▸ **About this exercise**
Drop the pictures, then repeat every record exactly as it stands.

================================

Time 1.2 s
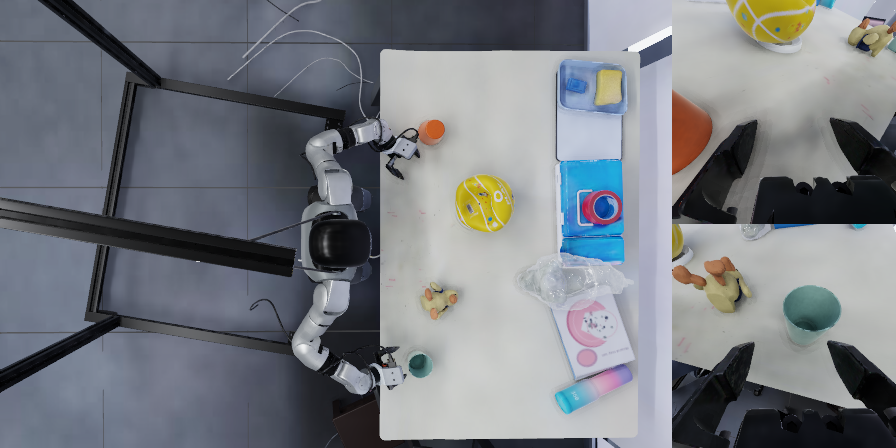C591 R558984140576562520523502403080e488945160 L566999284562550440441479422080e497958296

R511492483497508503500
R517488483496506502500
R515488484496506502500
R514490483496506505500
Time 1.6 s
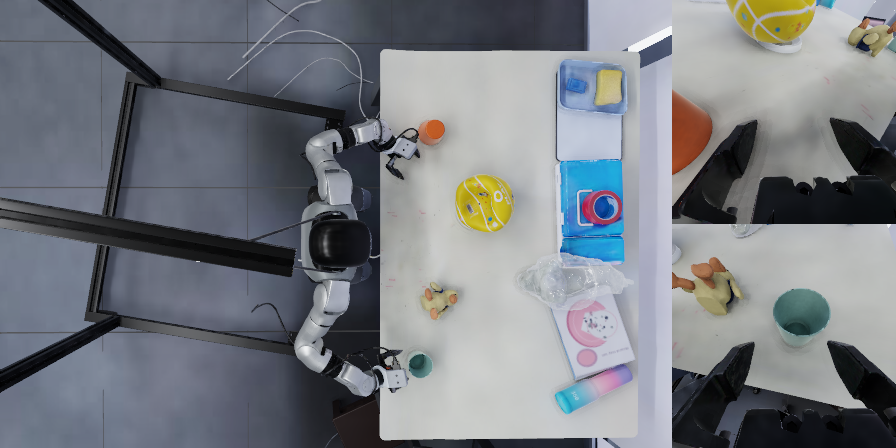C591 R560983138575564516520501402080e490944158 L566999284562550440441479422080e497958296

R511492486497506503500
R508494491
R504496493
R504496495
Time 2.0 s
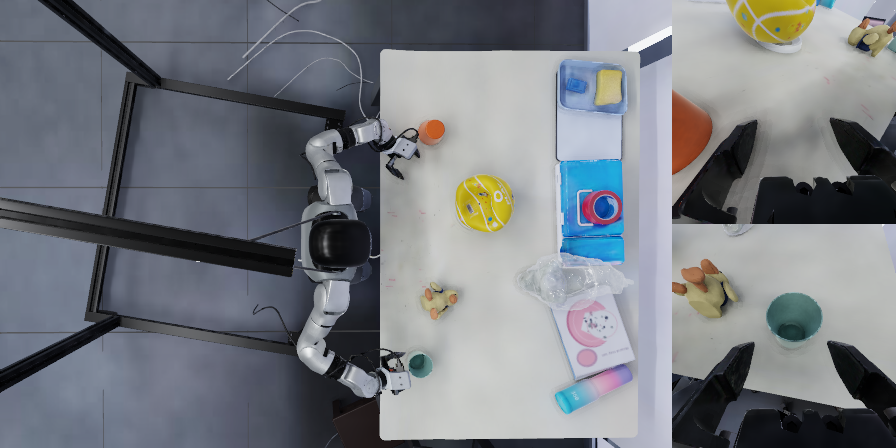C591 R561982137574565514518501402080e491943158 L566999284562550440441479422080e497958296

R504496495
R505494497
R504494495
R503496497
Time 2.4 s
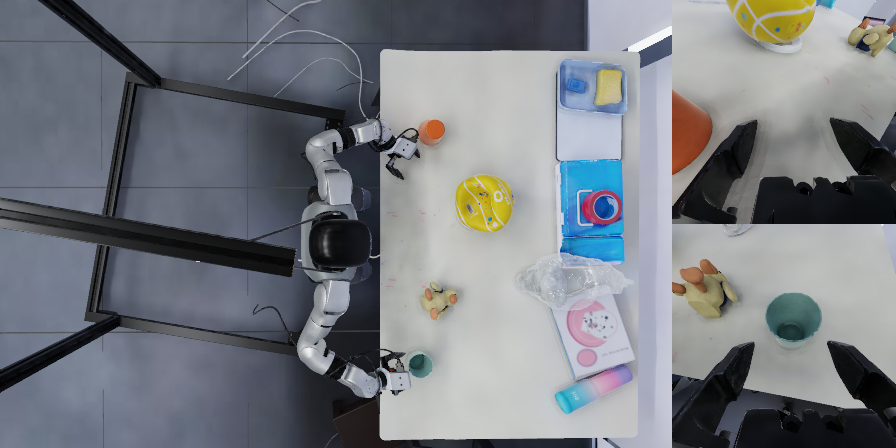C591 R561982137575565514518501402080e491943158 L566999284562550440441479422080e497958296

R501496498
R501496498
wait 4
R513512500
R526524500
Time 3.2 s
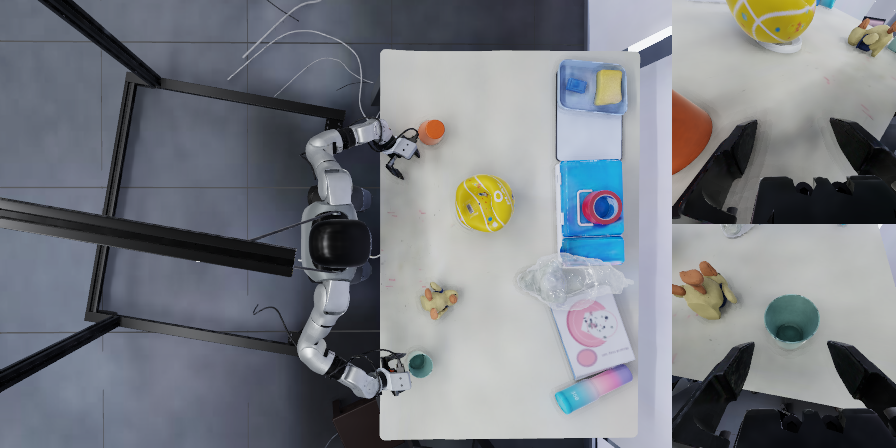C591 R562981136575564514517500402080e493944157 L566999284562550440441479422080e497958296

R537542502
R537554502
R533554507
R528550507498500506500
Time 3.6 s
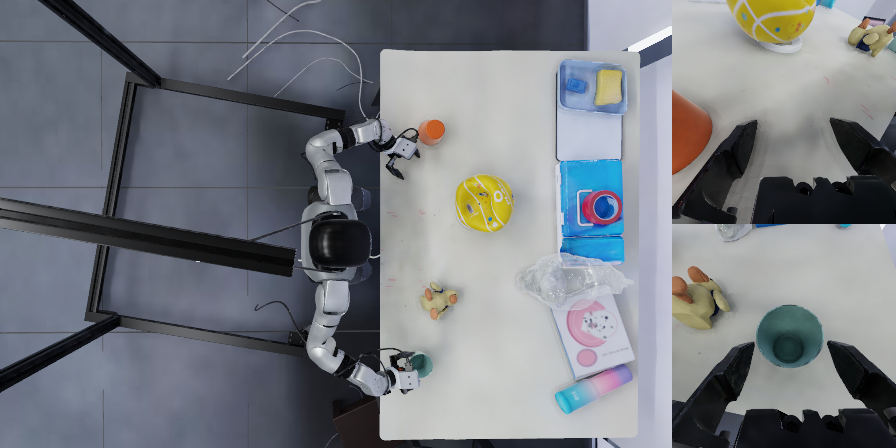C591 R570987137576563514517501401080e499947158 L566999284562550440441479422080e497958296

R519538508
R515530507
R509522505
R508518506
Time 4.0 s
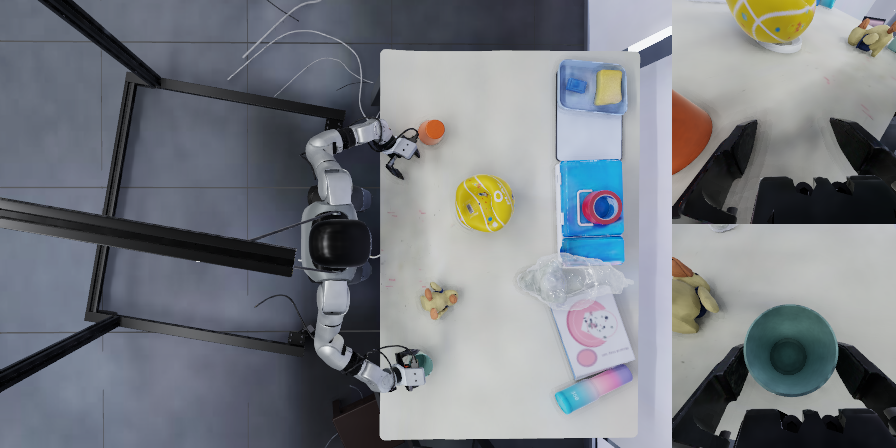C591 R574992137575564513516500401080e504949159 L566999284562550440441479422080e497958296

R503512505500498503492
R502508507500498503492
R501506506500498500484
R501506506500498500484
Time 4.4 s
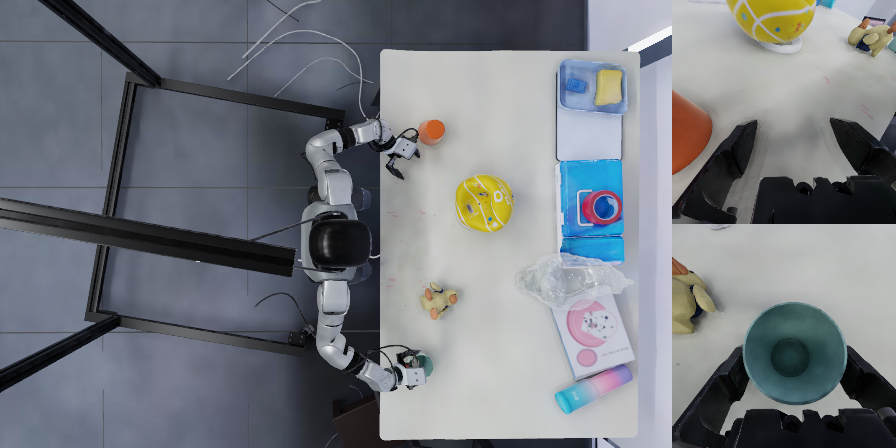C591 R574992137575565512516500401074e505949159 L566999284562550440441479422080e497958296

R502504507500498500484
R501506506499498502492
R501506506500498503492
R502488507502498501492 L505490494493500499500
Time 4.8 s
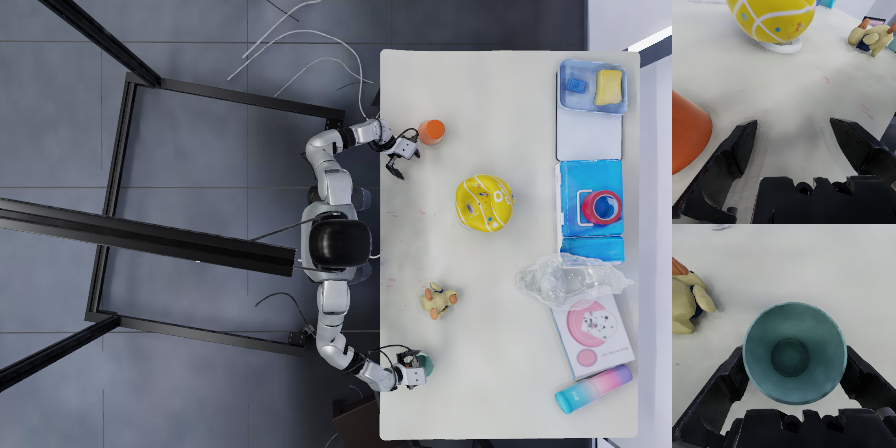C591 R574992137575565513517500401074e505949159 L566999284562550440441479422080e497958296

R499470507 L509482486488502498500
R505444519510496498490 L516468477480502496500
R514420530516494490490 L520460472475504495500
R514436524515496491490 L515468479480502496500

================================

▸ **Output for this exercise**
Time 1.2 s
C591 R558984140576562520523502403080e488945160 L566999284562550440441479422080e497958296

R511492483497508503500
R517488483496506502500
R515488484496506502500
R514490483496506505500
Time 1.6 s
C591 R560983138575564516520501402080e490944158 L566999284562550440441479422080e497958296

R511492486497506503500
R508494491
R504496493
R504496495
Time 2.0 s
C591 R561982137574565514518501402080e491943158 L566999284562550440441479422080e497958296

R504496495
R505494497
R504494495
R503496497
Time 2.4 s
C591 R561982137575565514518501402080e491943158 L566999284562550440441479422080e497958296

R501496498
R501496498
wait 4
R513512500
R526524500
Time 3.2 s
C591 R562981136575564514517500402080e493944157 L566999284562550440441479422080e497958296

R537542502
R537554502
R533554507
R528550507498500506500
Time 3.6 s
C591 R570987137576563514517501401080e499947158 L566999284562550440441479422080e497958296

R519538508
R515530507
R509522505
R508518506
Time 4.0 s
C591 R574992137575564513516500401080e504949159 L566999284562550440441479422080e497958296

R503512505500498503492
R502508507500498503492
R501506506500498500484
R501506506500498500484
Time 4.4 s
C591 R574992137575565512516500401074e505949159 L566999284562550440441479422080e497958296

R502504507500498500484
R501506506499498502492
R501506506500498503492
R502488507502498501492 L505490494493500499500
Time 4.8 s
C591 R574992137575565513517500401074e505949159 L566999284562550440441479422080e497958296

R499470507 L509482486488502498500
R505444519510496498490 L516468477480502496500
R514420530516494490490 L520460472475504495500
R514436524515496491490 L515468479480502496500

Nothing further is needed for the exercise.